Учёный установил, что «выжить» и «остаться человеком» тесно связаны между собой. Главным направлением работы подпольной «клиники» было предотвращение самоубийств среди заключённых. И — противодействие чувству бессмысленности и ненужности жизни, которое Варлам Шаламов (в другом аду) назвал главным средством превращения человека в «доходягу» и его скорой гибели.
В этом аду погибли жена и родители Франкла.

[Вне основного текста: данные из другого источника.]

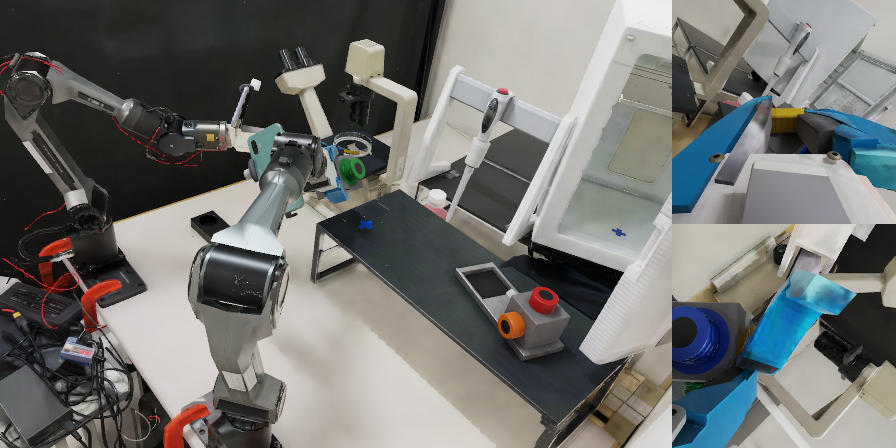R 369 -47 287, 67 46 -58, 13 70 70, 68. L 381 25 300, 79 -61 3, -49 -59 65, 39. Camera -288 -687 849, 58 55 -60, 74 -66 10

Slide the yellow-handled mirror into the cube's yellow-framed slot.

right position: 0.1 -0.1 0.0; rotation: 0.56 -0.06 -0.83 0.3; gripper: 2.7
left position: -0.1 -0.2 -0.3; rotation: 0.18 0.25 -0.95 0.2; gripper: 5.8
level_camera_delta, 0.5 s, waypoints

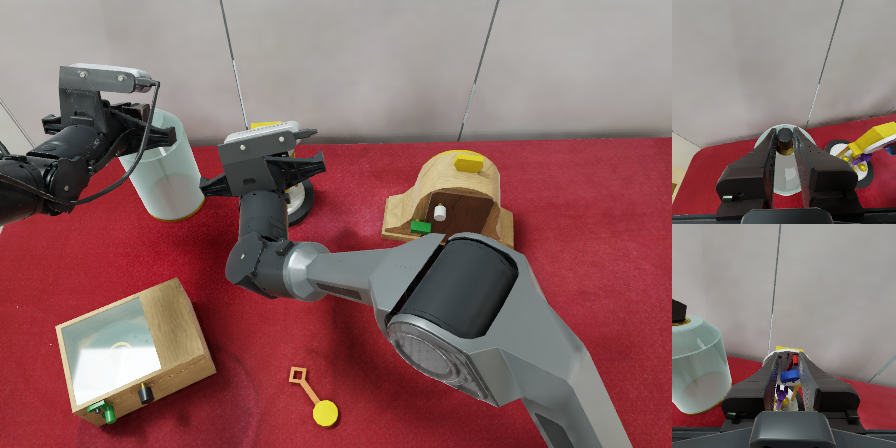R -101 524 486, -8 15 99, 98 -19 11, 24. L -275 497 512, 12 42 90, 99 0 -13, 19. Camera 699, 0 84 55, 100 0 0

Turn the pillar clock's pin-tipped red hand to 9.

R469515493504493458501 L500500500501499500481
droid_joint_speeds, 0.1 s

В этом аду возникла разработанная им и ставшая в дальнейшем весьма востребованной новая область психологии: логотерапия, или «исцеление смыслом». Вот его слова об основах новой науки:
«Мы должны были пробуждать волю к жизни, к продолжению существования, к тому, чтобы пережить заключение. Но в каждом случае мужество жить или усталость от жизни зависела исключительно от того, обладал ли человек верой в смысл жизни, в смысл своей жизни. Девизом всей проводившейся в концлагере психотерапевтической работы могут служить слова Ницше: «Тот, кто знает, „зачем“ жить, преодолеет почти любое „как“».
В мирное время Франкл дополнил свою науку понятием «воскресный невроз», симптомы которого: «подавленное состояние и ощущение пустоты, которое люди часто испытывают по окончании трудовой недели. Такое состояние происходит из-за так называемого экзистенциального вакуума, которое характеризуется ощущением скуки, апатии и пустоты. Человек ощущает сомнение, потерю цели и смысла деятельности.» То есть: смерть (равно бессмысленность и бесцельность) влачит его по строкам своей партитуры. Как говорил праотцу Якову ангел Эсава, ангел Смерти: «Зачем тебе моё имя? Зачем тебе суть и смысл?».

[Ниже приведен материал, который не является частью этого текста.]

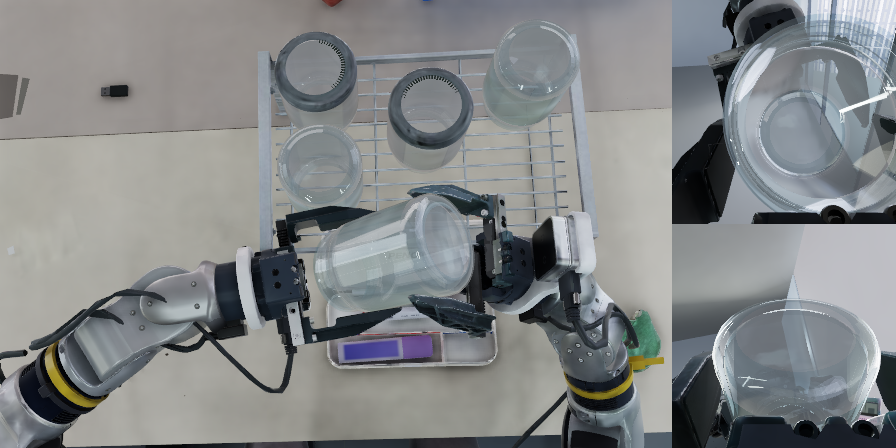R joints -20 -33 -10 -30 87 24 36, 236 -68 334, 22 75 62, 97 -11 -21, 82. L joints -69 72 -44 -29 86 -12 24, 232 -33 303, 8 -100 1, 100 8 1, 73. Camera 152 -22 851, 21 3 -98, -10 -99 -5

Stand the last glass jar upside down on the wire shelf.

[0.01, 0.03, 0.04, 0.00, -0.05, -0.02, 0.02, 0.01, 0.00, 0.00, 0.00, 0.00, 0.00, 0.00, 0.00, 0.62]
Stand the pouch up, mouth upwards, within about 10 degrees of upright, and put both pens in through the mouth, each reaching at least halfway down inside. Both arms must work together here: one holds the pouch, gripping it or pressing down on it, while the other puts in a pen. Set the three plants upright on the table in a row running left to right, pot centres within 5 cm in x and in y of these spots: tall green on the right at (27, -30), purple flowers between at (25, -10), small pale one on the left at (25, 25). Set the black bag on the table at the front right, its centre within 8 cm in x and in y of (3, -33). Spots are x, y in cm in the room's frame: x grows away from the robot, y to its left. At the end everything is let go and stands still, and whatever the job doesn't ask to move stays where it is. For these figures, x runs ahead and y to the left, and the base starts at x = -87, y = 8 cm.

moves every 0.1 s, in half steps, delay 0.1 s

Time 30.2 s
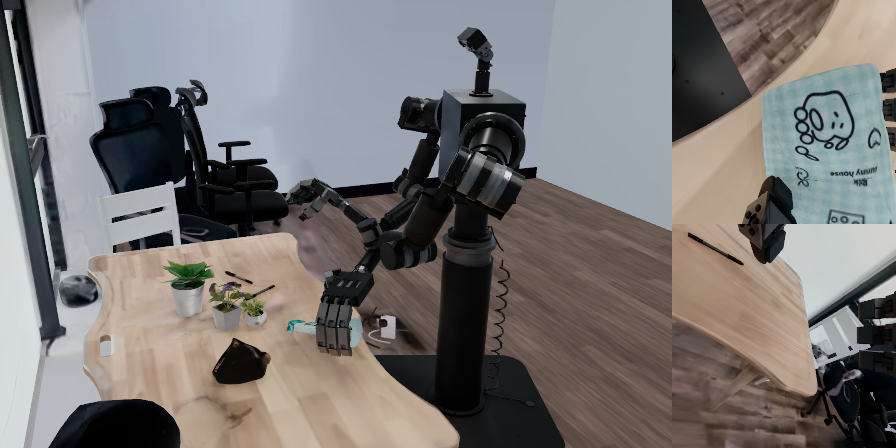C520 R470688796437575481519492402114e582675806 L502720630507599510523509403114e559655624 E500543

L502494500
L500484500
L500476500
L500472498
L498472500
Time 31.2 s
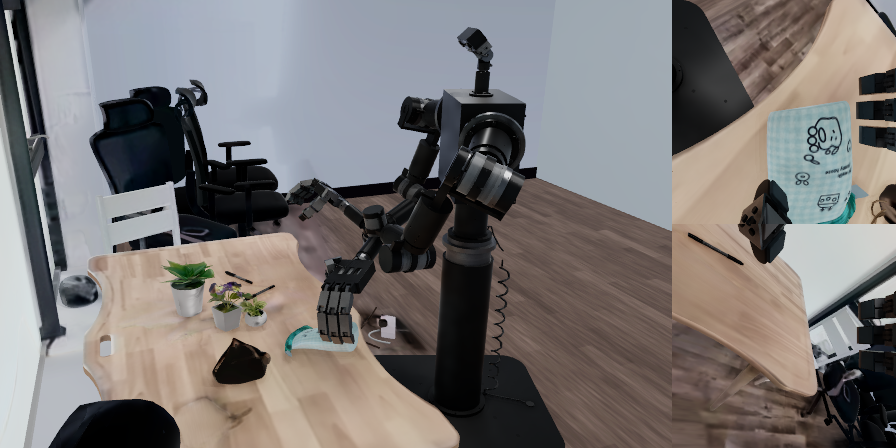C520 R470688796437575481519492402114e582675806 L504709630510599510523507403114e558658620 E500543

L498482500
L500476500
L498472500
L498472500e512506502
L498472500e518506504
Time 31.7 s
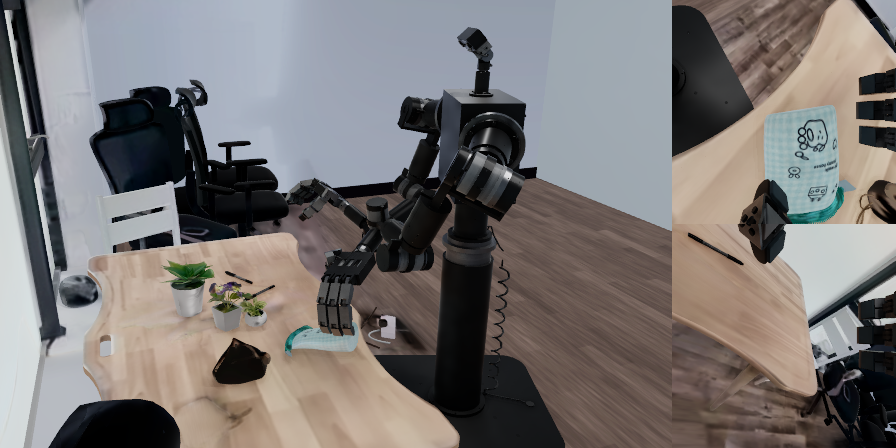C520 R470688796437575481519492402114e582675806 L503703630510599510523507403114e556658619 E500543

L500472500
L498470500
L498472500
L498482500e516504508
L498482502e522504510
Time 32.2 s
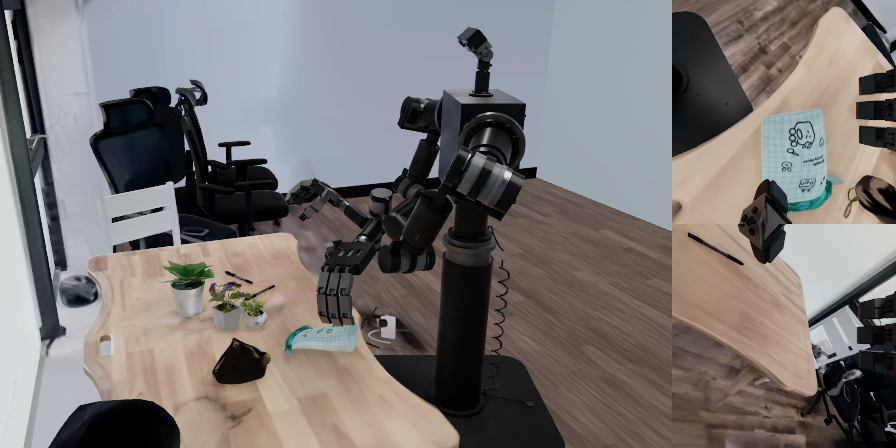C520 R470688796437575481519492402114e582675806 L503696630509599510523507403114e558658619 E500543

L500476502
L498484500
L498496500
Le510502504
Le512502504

Франкл писал, что с точки зрения выживаемости, сохранения жизни в окружении смерти выделялись три группы людей. У каждой было то, что превосходило по ценности дихотомию жизни и смерти. Это: аристократы крови, для которых «честь важнее, чем жизнь»; искренне верующие люди, над которыми есть большее, чем их повседневное бытиё; люди глубоко интеллигентные, всегда нацеленные на познание (как он сам). В конечном итоге его вывод: у тех, у кого выше качество жизни — больше шансов на самоё жизнь.
Но всё-таки — очень многие праведные и достойные люди, чья жизнь была наполнена смыслом, просто механически уничтожались. Разумеется, Всевышний всё расставляет по местам: кому опоздать в Башни-близнецы или на подлодку «Курск», и кому пройти по мосту, где через минуту врежется в толпу микроавтобус «религиозного» фанатика. Но — что означает, как и где продолжает звучать мелодия, где всё играет и играет разорванная струна прерванной жизни?
Где? В духовном бытии самого этого человека. В его потомках — телесных и духовных. В той единой симфонии содержания, что на жаргоне именуют «ноосферой». В Книгах заслуг семьи, народа и человечества. В Книге судьбы мира, который, говоря любимыми мною словами поэта Рамбама, «каждая заповедь, каждой достойный поступок человека поднимает к более возвышенному состоянию, к иному закону бытия, а каждый грех…».
Потому, что только для закоренелых злодеев навечно звучит мелодия смерти. Для других… но мы об этом уже говорили. Говорят наши учителя, что самое страшное наказание в Геиноме — стыд. В том числе — стыд за неспетые песни, за растраченные на мизерное минуты, за упущенные прекрасные симфонии… Их так будет в вечности не хватать.